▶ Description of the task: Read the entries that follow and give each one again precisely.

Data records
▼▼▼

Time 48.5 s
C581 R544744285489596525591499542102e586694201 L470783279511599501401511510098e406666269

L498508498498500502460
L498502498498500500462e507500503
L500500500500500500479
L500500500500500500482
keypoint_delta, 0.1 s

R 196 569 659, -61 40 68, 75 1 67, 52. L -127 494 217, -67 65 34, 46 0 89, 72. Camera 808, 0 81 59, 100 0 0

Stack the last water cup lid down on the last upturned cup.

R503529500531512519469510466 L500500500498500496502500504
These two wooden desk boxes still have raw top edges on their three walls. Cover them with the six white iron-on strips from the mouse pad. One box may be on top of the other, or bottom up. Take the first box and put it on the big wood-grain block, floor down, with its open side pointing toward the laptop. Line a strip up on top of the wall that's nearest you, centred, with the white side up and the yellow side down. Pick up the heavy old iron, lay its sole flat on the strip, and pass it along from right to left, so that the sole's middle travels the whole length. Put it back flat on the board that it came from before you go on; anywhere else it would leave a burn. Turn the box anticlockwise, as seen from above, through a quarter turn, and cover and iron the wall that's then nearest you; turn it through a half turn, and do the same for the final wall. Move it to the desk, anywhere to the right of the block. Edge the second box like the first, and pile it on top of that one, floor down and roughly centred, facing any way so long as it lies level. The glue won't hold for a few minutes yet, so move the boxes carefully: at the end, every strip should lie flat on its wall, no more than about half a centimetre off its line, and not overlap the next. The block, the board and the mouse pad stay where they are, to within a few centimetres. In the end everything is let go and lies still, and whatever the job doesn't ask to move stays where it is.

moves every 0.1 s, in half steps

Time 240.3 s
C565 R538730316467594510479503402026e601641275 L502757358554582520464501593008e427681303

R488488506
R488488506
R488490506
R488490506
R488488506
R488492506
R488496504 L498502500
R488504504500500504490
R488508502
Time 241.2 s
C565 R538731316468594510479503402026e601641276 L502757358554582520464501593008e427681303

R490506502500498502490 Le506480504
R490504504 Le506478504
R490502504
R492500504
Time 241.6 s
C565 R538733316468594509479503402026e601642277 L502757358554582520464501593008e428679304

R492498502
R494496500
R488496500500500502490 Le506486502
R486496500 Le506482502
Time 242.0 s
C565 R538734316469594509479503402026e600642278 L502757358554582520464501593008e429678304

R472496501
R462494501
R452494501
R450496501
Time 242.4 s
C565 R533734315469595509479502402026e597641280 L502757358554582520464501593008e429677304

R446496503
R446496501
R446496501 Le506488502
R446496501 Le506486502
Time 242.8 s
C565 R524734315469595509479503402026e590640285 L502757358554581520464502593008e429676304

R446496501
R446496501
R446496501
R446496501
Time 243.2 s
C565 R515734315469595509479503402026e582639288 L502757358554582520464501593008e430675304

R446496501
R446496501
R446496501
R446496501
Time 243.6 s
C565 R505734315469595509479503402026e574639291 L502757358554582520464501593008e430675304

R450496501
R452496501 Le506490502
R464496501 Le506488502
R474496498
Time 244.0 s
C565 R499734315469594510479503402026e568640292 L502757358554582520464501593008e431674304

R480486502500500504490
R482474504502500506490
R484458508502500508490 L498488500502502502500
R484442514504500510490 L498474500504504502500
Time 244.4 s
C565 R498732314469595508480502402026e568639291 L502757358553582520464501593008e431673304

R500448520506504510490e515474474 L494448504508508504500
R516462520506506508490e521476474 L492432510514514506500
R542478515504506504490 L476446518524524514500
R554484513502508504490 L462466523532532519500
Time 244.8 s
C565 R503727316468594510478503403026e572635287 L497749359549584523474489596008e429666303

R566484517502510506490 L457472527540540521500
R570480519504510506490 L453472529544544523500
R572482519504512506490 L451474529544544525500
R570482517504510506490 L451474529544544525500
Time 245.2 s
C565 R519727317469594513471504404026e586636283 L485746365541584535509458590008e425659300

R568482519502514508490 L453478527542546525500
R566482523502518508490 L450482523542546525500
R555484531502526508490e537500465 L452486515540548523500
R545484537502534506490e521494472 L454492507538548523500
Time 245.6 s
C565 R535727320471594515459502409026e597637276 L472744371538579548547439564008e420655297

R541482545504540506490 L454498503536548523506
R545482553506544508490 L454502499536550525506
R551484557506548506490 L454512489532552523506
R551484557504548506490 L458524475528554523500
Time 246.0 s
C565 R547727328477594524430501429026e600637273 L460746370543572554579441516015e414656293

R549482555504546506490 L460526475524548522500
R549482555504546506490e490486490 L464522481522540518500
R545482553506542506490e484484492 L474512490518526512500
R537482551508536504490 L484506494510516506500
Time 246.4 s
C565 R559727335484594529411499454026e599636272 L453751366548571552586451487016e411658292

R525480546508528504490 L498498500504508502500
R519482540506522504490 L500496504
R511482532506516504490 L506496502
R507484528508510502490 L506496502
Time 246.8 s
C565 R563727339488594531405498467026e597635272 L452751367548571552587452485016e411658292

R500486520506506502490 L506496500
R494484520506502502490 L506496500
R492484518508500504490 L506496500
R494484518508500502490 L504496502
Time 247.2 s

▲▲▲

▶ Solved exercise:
Time 48.5 s
C581 R544744285489596525591499542102e586694201 L470783279511599501401511510098e406666269

L498508498498500502460
L498502498498500500462e507500503
L500500500500500500479
L500500500500500500482
keypoint_delta, 0.1 s

R 196 569 659, -61 40 68, 75 1 67, 52. L -127 494 217, -67 65 34, 46 0 89, 72. Camera 808, 0 81 59, 100 0 0

Stack the last water cup lid down on the last upturned cup.

R503529500531512519469510466 L500500500498500496502500504
These two wooden desk boxes still have raw top edges on their three walls. Cover them with the six white iron-on strips from the mouse pad. One box may be on top of the other, or bottom up. Take the first box and put it on the big wood-grain block, floor down, with its open side pointing toward the laptop. Line a strip up on top of the wall that's nearest you, centred, with the white side up and the yellow side down. Pick up the heavy old iron, lay its sole flat on the strip, and pass it along from right to left, so that the sole's middle travels the whole length. Put it back flat on the board that it came from before you go on; anywhere else it would leave a burn. Turn the box anticlockwise, as seen from above, through a quarter turn, and cover and iron the wall that's then nearest you; turn it through a half turn, and do the same for the final wall. Move it to the desk, anywhere to the right of the block. Edge the second box like the first, and pile it on top of that one, floor down and roughly centred, facing any way so long as it lies level. The glue won't hold for a few minutes yet, so move the boxes carefully: at the end, every strip should lie flat on its wall, no more than about half a centimetre off its line, and not overlap the next. The block, the board and the mouse pad stay where they are, to within a few centimetres. In the end everything is let go and lies still, and whatever the job doesn't ask to move stays where it is.

moves every 0.1 s, in half steps

Time 240.3 s
C565 R538730316467594510479503402026e601641275 L502757358554582520464501593008e427681303

R488488506
R488488506
R488490506
R488490506
R488488506
R488492506
R488496504 L498502500
R488504504500500504490
R488508502
Time 241.2 s
C565 R538731316468594510479503402026e601641276 L502757358554582520464501593008e427681303

R490506502500498502490 Le506480504
R490504504 Le506478504
R490502504
R492500504
Time 241.6 s
C565 R538733316468594509479503402026e601642277 L502757358554582520464501593008e428679304

R492498502
R494496500
R488496500500500502490 Le506486502
R486496500 Le506482502
Time 242.0 s
C565 R538734316469594509479503402026e600642278 L502757358554582520464501593008e429678304

R472496501
R462494501
R452494501
R450496501
Time 242.4 s
C565 R533734315469595509479502402026e597641280 L502757358554582520464501593008e429677304

R446496503
R446496501
R446496501 Le506488502
R446496501 Le506486502
Time 242.8 s
C565 R524734315469595509479503402026e590640285 L502757358554581520464502593008e429676304

R446496501
R446496501
R446496501
R446496501
Time 243.2 s
C565 R515734315469595509479503402026e582639288 L502757358554582520464501593008e430675304

R446496501
R446496501
R446496501
R446496501
Time 243.6 s
C565 R505734315469595509479503402026e574639291 L502757358554582520464501593008e430675304

R450496501
R452496501 Le506490502
R464496501 Le506488502
R474496498
Time 244.0 s
C565 R499734315469594510479503402026e568640292 L502757358554582520464501593008e431674304

R480486502500500504490
R482474504502500506490
R484458508502500508490 L498488500502502502500
R484442514504500510490 L498474500504504502500
Time 244.4 s
C565 R498732314469595508480502402026e568639291 L502757358553582520464501593008e431673304

R500448520506504510490e515474474 L494448504508508504500
R516462520506506508490e521476474 L492432510514514506500
R542478515504506504490 L476446518524524514500
R554484513502508504490 L462466523532532519500
Time 244.8 s
C565 R503727316468594510478503403026e572635287 L497749359549584523474489596008e429666303

R566484517502510506490 L457472527540540521500
R570480519504510506490 L453472529544544523500
R572482519504512506490 L451474529544544525500
R570482517504510506490 L451474529544544525500
Time 245.2 s
C565 R519727317469594513471504404026e586636283 L485746365541584535509458590008e425659300

R568482519502514508490 L453478527542546525500
R566482523502518508490 L450482523542546525500
R555484531502526508490e537500465 L452486515540548523500
R545484537502534506490e521494472 L454492507538548523500
Time 245.6 s
C565 R535727320471594515459502409026e597637276 L472744371538579548547439564008e420655297

R541482545504540506490 L454498503536548523506
R545482553506544508490 L454502499536550525506
R551484557506548506490 L454512489532552523506
R551484557504548506490 L458524475528554523500
Time 246.0 s
C565 R547727328477594524430501429026e600637273 L460746370543572554579441516015e414656293

R549482555504546506490 L460526475524548522500
R549482555504546506490e490486490 L464522481522540518500
R545482553506542506490e484484492 L474512490518526512500
R537482551508536504490 L484506494510516506500
Time 246.4 s
C565 R559727335484594529411499454026e599636272 L453751366548571552586451487016e411658292

R525480546508528504490 L498498500504508502500
R519482540506522504490 L500496504
R511482532506516504490 L506496502
R507484528508510502490 L506496502
Time 246.8 s
C565 R563727339488594531405498467026e597635272 L452751367548571552587452485016e411658292

R500486520506506502490 L506496500
R494484520506502502490 L506496500
R492484518508500504490 L506496500
R494484518508500502490 L504496502
Time 247.2 s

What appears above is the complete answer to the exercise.